Zechariah and Elizabeth lived, according to Luke, in a city of Judea “in the hill country.” We may think in terms of priestly dachas in the country, and we may also
think of priests being associated with “wilderness camps” such as are described in the Dead Sea Scrolls “Community Rule” and Damascus Document.
Luke 1:36 says that Mary, Jesus’s mother, was a “kinswoman” (Greek syngenis) of Elizabeth; she is also called a “handmaid to the Lord.” “Handmaid” is a translation of the Greek doulē. It means a female slave, one sold into the service of God; the temple owned her. It was not unusual for virgin daughters of pious parents with temple links to be “dedicated” to temple service. Temple priests could find their wives from the ranks of the dedicated Temple slave girls. Note the ordinances for priests in Ezekiel 44:22:
Neither shall they [priests in the Temple] take for their wives a widow, nor her that is put away: but they shall take virgins of the seed of the house of Israel, or a widow that had a priest before.
Once the girls had “known” a man, their freedom from slavery to the temple organization would be redeemed; they would then be rededicated to their husbands.
Temple services were dominated by twenty-four groups of priests. Each group served twice a year for a week at a time. As there were so many priests, lots were drawn for morning and evening sacrifices. The most coveted lot permitted the winner to burn incense in the Temple. The rising fumes signified the people’s prayers rising to God. It was supposed to be performed but once in a priest’s lifetime. Since many never got the opportunity, the story Luke tells of Zechariah’s special day packs punch. This was the height of Zechariah’s life as a priest, and he could look forward to crowning it by making a special blessing for the people. But according to Luke, when Zechariah emerged, he found himself struck dumb. He had witnessed God’s messenger, Gabriel.

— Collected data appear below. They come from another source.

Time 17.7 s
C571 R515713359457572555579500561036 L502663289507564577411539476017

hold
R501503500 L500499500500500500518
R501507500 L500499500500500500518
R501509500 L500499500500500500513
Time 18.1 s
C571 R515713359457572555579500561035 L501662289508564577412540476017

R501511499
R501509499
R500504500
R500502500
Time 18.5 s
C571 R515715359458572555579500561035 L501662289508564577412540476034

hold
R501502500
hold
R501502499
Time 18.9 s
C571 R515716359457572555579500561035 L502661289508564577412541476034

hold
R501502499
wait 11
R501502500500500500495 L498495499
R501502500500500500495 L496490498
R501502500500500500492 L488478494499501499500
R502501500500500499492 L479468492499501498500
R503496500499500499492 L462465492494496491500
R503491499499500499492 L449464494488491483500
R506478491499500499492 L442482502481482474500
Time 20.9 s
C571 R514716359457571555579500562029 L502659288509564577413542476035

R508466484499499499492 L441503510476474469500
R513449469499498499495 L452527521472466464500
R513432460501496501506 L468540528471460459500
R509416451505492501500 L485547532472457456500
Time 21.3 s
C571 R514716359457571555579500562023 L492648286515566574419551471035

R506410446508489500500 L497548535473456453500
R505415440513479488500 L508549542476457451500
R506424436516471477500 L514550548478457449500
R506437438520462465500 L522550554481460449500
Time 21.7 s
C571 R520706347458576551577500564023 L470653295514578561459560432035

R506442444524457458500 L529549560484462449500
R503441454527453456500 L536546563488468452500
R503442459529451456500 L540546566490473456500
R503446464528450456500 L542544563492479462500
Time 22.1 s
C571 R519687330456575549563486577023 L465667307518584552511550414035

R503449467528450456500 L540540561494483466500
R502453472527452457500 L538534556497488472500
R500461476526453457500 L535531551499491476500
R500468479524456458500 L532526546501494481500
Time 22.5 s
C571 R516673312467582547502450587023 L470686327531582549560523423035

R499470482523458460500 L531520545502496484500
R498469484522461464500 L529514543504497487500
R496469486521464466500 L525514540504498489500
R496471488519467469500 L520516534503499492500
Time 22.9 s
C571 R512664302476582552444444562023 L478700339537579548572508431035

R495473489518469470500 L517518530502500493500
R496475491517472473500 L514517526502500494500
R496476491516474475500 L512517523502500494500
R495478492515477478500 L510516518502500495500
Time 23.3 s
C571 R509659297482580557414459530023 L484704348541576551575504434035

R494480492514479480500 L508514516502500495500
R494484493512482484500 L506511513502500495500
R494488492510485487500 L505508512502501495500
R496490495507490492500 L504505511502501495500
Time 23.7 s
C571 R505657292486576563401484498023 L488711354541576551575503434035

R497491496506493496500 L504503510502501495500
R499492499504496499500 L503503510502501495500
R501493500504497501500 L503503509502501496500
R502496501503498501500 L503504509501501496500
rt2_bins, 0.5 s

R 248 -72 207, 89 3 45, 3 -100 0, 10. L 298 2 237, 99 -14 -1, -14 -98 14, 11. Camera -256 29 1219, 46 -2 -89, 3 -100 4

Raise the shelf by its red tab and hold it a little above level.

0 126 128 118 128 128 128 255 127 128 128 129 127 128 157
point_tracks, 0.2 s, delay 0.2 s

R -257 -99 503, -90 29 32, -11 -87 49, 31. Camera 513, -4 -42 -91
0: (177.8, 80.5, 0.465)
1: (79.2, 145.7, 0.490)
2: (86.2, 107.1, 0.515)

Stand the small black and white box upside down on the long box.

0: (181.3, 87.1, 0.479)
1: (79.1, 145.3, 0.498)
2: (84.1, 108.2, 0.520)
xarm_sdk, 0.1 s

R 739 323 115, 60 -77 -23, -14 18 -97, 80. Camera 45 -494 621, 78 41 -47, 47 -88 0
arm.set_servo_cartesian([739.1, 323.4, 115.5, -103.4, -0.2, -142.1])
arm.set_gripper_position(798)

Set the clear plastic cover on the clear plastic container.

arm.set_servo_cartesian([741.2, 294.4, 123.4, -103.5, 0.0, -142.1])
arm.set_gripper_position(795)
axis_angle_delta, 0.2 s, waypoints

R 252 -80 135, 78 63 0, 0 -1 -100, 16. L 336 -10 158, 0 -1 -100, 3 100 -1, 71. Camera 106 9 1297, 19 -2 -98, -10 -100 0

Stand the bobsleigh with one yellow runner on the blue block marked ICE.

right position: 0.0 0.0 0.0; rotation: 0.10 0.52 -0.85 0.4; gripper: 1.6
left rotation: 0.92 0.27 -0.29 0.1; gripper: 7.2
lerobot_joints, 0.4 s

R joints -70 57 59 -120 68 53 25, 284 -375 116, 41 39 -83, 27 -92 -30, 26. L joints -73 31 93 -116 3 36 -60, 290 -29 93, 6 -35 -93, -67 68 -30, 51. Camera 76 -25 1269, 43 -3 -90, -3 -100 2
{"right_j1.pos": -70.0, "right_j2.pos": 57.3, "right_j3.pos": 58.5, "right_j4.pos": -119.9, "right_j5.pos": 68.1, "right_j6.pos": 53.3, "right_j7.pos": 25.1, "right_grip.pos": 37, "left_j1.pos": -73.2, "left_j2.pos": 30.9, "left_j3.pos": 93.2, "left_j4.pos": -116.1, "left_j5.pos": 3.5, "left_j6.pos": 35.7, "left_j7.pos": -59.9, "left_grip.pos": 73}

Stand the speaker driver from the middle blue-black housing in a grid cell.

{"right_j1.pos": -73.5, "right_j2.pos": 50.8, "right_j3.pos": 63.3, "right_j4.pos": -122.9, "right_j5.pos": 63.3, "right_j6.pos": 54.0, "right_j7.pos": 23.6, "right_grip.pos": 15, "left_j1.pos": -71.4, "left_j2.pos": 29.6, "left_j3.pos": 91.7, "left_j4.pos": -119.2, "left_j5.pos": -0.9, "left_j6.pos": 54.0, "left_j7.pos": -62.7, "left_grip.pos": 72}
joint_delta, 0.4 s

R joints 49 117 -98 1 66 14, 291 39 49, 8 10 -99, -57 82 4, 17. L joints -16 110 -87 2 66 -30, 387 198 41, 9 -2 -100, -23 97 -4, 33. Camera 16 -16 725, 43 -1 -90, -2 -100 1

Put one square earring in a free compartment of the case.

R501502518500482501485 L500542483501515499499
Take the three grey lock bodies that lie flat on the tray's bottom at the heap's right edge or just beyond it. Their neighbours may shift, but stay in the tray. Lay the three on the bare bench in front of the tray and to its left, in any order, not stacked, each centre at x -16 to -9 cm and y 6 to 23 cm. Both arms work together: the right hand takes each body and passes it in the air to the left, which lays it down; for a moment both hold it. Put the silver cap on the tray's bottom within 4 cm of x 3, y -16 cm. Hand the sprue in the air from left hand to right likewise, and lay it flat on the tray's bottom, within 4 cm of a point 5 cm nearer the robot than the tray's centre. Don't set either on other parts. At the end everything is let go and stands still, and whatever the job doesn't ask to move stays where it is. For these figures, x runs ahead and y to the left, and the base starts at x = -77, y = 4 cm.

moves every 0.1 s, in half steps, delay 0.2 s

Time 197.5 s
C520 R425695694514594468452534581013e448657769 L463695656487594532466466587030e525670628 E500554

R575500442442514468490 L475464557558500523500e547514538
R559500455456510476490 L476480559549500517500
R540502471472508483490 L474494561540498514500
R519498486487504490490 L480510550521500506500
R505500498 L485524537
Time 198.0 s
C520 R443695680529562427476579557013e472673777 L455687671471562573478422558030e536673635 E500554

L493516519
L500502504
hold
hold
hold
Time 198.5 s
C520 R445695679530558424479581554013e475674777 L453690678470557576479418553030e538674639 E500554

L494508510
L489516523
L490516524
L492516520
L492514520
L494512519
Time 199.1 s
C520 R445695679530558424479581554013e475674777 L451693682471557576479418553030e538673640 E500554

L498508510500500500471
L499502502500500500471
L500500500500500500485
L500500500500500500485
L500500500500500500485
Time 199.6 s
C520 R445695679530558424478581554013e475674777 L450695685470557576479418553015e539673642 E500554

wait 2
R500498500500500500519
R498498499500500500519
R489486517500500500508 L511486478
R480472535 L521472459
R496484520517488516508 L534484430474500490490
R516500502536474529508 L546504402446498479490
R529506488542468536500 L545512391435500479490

Luke had some authentic knowledge of temple management. Zechariah’s belonging to the priestly “division of Abijah” is based on fact. Abijah means “my father is Yahweh.” Fragmentary manuscripts from the Dead Sea Scrolls dated some time in the late first century BCE include details of the six-year rotation of priestly courses, all of the divisions under the biblical names given in 1 Chronicles 24:10. These were written within decades of the time when Luke’s account of a priest of the Abijah division should be set.
Luke’s source-knowledge of the temple system may even extend to a hidden riddle. According to the account in Chronicles, composed about 300 BCE, Abijah was descended from Eleazar, the son of Aaron, a chief of one of the twenty-four orders into which the priesthood was divided by David. Abijah received the eighth lot. The ninth lot went to Jeshuah. Jeshuah is of course the name we know better as Jesus, meaning “God is salvation.” So, the choice of Abijah in Luke’s text may have involved the idea that a new, spectacular course of priesthood was about to follow: that of Jesus, the next child born in Luke. That is to say, a cataclysmically new priestly order was about to happen.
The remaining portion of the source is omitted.